Face ao exposto, Judite, convirás que o Presidente norte-americano se tem pautado por um comportamento compatível com o seu perfil psicológico e é arriscado contrariá-lo, não vá ele carregar no botão vermelho a pensar que só mata o Kim Jong-un. É deixar como está, um despedimento aqui, outro acolá, e as coisas vão-se passando. Julgo até que os despedimentos feitos pelo Presidente norte-americano acabam por ser bons para os visados. Ter no currículo "demitido por Donald Trump" abre melhores oportunidades de emprego em postos aprazíveis do que ter lá escrito "professor convidado na Universidade da Califórnia, em Berkeley".

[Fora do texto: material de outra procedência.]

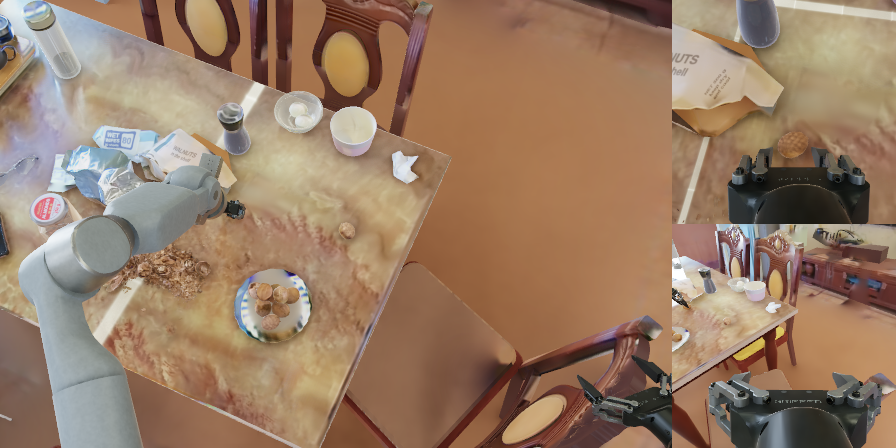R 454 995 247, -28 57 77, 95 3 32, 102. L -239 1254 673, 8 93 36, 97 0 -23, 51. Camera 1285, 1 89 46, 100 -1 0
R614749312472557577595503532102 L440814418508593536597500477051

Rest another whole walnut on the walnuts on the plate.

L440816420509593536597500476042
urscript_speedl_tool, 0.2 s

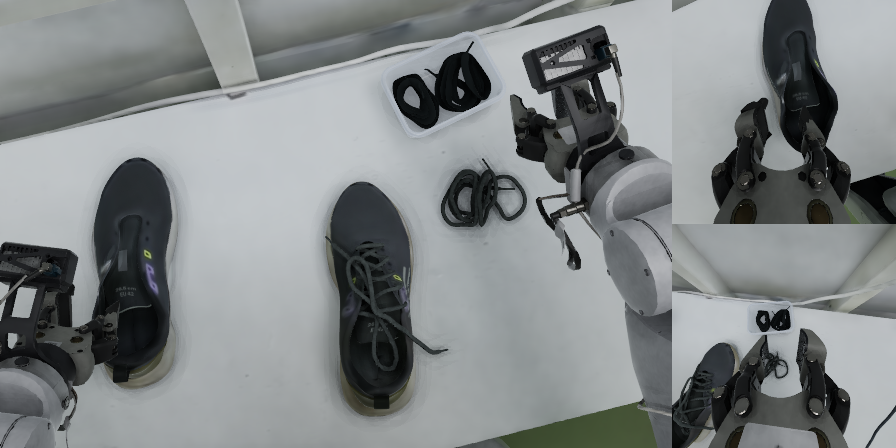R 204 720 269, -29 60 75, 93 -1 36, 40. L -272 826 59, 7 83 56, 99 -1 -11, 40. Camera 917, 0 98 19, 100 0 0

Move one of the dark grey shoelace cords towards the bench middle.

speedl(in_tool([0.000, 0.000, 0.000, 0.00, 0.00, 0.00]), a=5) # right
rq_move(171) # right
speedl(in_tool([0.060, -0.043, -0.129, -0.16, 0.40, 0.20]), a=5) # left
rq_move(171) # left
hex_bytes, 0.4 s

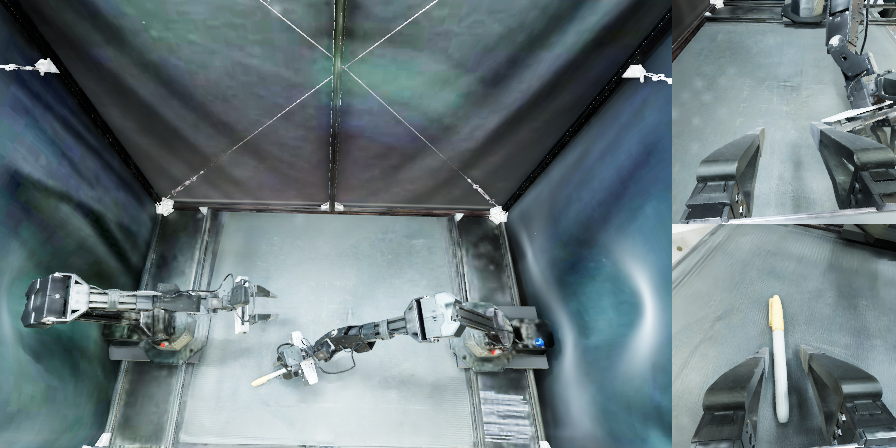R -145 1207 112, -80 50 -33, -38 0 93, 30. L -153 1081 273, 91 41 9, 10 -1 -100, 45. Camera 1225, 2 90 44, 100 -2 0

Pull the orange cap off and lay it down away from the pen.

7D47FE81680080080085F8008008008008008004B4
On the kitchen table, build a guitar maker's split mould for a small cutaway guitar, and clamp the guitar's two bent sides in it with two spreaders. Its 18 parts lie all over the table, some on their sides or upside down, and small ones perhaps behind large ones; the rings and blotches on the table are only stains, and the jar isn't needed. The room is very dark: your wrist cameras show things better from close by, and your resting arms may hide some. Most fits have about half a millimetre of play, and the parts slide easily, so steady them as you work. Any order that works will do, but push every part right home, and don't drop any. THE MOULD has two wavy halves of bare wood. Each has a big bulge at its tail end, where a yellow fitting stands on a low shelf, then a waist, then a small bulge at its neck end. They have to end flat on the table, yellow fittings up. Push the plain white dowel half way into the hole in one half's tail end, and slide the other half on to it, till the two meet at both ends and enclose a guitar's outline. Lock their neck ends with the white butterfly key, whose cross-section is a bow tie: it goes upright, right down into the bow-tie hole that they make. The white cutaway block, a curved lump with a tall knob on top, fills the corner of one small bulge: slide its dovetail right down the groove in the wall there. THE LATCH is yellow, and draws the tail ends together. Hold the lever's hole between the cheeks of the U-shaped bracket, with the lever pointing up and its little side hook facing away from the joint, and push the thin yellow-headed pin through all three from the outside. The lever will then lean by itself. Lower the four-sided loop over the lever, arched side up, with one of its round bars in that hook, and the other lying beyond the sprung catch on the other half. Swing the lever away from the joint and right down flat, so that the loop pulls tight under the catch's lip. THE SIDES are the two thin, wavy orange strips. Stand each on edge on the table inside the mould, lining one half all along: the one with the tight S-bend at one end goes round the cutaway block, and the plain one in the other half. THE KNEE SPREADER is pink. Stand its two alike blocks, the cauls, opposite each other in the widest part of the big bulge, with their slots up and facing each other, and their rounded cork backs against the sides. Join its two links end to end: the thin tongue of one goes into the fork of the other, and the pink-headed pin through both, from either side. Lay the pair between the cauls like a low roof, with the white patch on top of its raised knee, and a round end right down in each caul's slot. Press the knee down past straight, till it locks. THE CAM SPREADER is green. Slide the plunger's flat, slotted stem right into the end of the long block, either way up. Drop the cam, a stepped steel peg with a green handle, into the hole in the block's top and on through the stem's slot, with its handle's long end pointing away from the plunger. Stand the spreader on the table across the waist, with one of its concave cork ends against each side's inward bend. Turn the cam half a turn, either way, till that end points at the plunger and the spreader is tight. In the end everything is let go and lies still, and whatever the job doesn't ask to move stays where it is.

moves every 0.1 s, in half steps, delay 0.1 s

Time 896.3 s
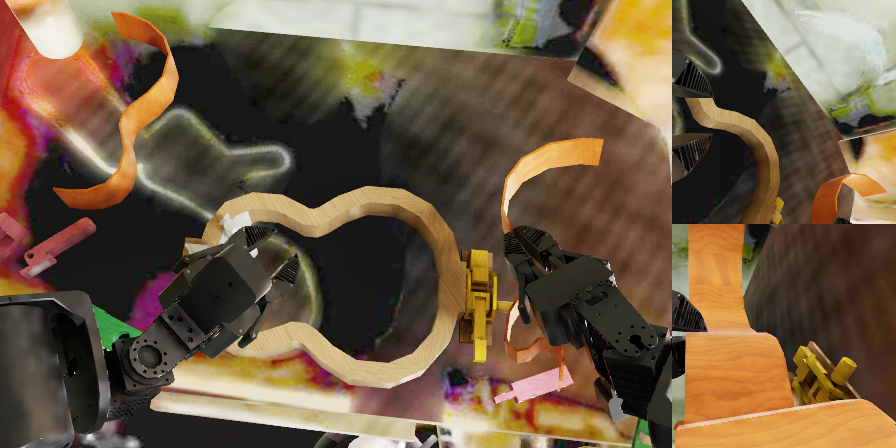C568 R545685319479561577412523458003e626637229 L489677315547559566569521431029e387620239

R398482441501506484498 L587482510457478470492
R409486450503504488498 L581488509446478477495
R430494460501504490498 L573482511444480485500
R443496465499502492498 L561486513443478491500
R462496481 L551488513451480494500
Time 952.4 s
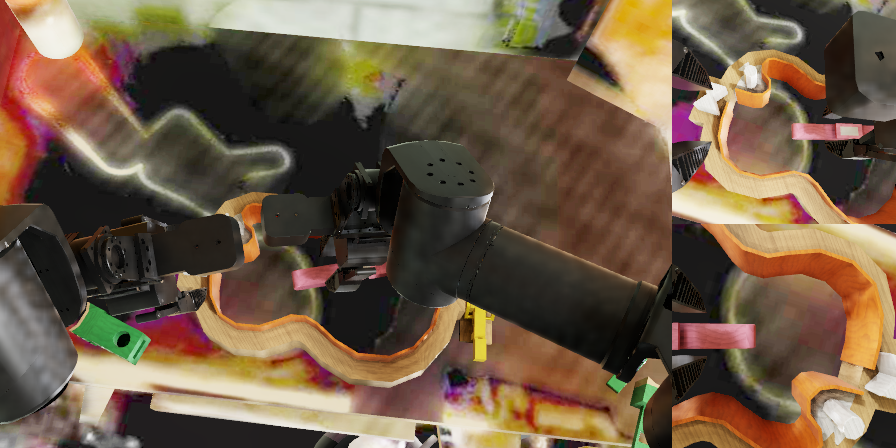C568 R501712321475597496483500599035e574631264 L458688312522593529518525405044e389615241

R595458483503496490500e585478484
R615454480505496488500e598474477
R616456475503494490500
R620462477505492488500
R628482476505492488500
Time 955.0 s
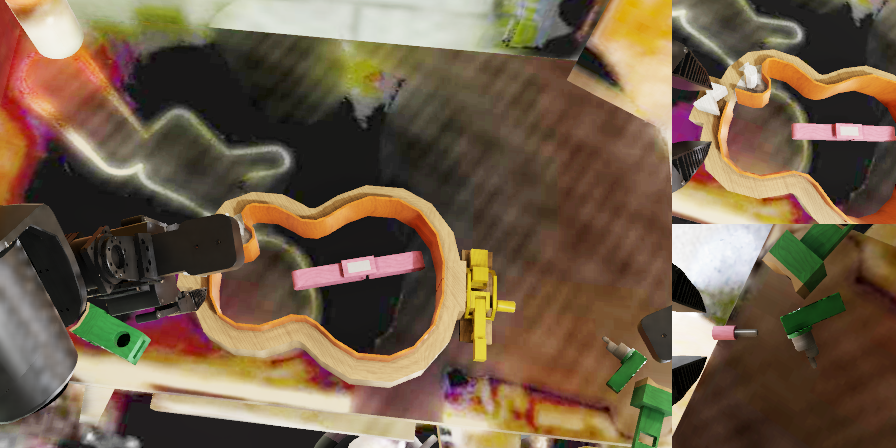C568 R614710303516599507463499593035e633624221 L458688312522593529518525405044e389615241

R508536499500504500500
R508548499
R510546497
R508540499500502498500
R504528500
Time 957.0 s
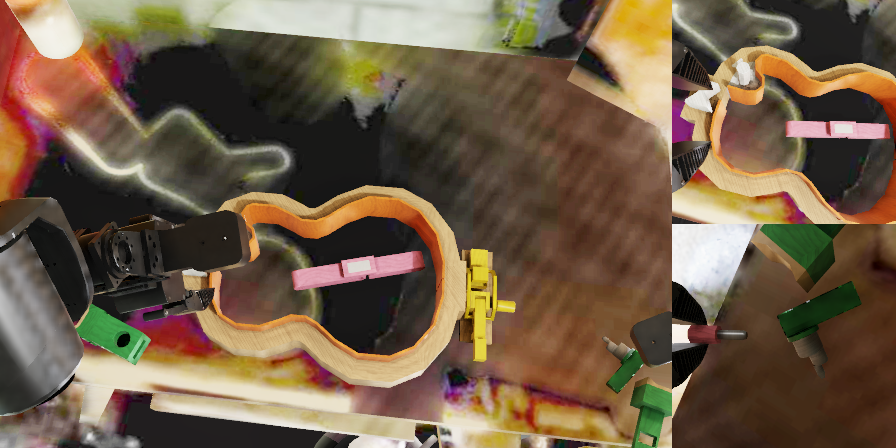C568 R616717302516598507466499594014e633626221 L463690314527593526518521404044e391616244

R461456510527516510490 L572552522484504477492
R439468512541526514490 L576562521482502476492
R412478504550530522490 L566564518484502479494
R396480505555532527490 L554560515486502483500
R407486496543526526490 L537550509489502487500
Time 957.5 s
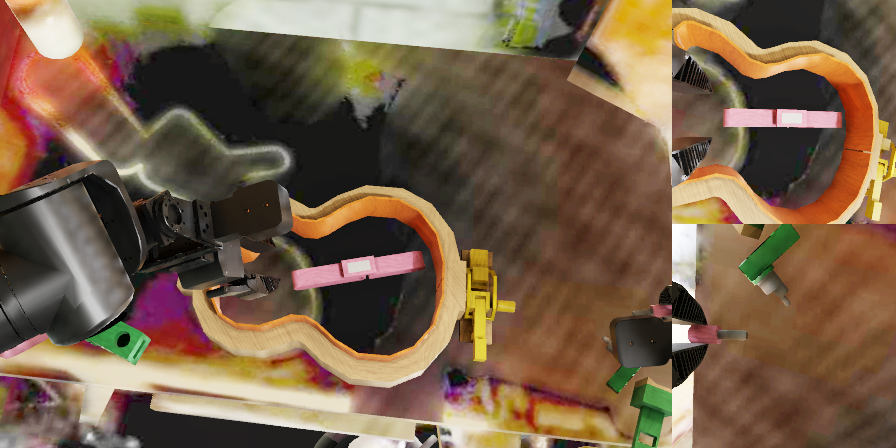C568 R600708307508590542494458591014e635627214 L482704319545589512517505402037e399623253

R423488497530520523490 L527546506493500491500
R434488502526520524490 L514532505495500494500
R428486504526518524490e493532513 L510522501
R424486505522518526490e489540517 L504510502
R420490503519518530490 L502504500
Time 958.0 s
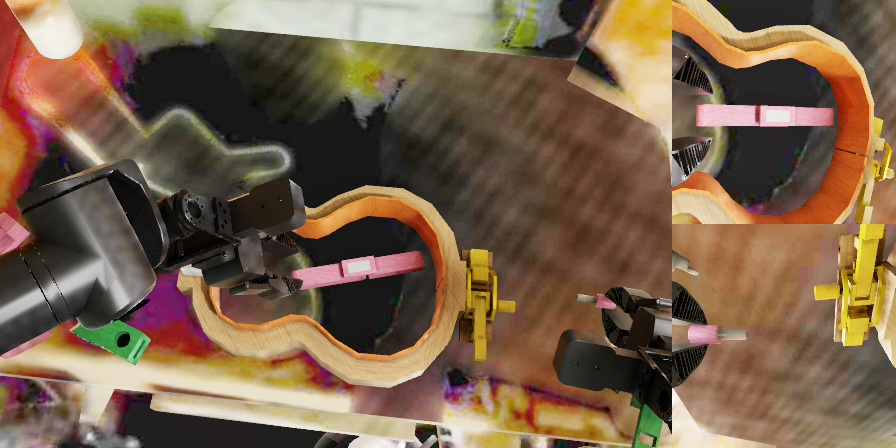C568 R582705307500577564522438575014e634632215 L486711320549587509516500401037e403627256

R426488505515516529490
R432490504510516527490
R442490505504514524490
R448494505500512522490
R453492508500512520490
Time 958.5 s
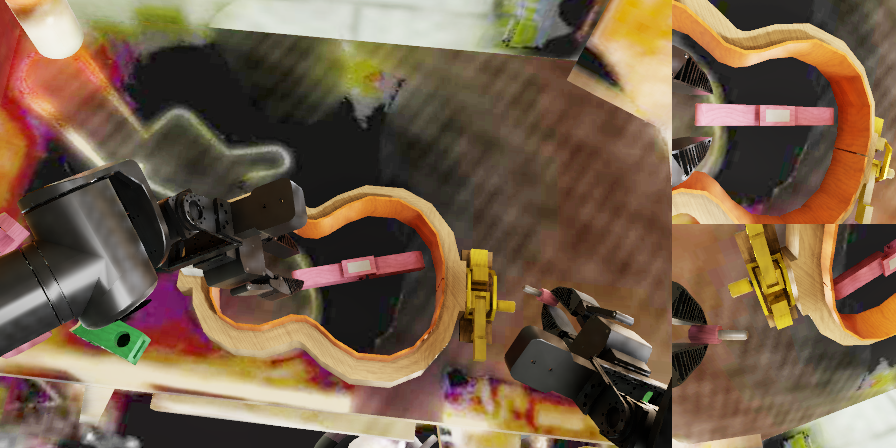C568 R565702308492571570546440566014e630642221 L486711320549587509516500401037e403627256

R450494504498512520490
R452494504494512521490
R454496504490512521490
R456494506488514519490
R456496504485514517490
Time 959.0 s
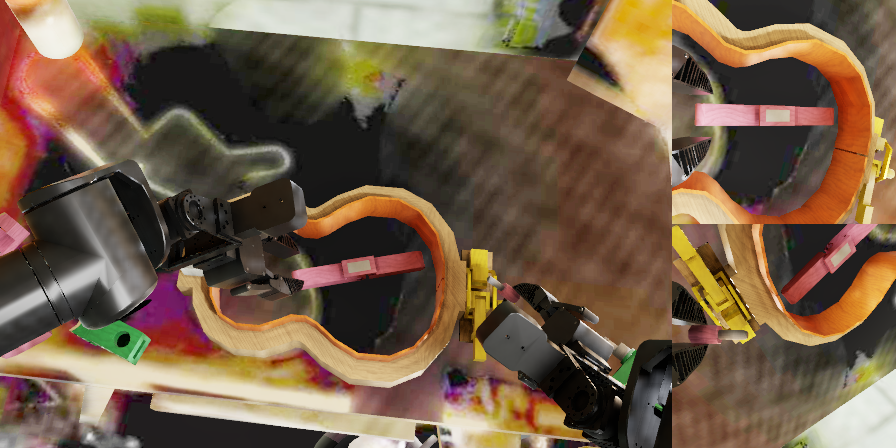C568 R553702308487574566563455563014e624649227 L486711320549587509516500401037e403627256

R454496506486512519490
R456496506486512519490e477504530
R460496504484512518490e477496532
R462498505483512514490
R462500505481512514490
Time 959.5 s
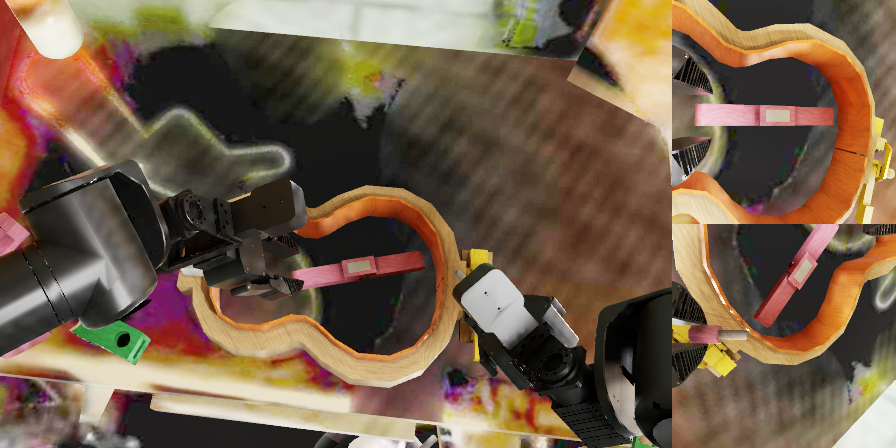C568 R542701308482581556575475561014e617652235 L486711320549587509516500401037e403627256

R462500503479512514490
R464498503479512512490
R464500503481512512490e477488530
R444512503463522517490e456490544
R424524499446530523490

Esperando ter esclarecido cabalmente as tuas dúvidas,

Um beijo repenicado deste teu,

Virgolino Faneca



Quem é Virgolino Faneca

Virgolino Faneca é filho de peixeiro (Faneca é alcunha e não apelido) e de uma mulher apaixonada pelos segredos da semiótica textual. Tem 48 anos e é licenciado em Filologia pela Universidade de Paris, pequena localidade no Texas, onde Wim Wenders filmou. É um "vasco pulidiano" assumido e baseia as suas análises no azedo sofisma: se é bom, não existe ou nunca deveria ter existido. Dele disse, embora sem o ler, Pacheco Pereira: "É dotado de um pensamento estruturante e uma só opinião sua vale mais do que a obra completa de Nuno Rogeiro". É presença constante nos "Prós e Contras" da RTP1. Fica na última fila para lhe ser mais fácil ir à rua fumar e meditar. Sobre o quê? Boa pergunta, a que nem o próprio sabe responder. Só sabe que os seus escritos vão mudar a política em Portugal. Provavelmente para o rés-do-chão esquerdo, onde vive a menina Clotilde, a sua grande paixão. O seu propósito é informar epistolarmente familiares, amigos, emigrantes, imigrantes, desconhecidos e extraterrestres, do que se passa em Portugal e no mundo. Coisa pouca, portanto.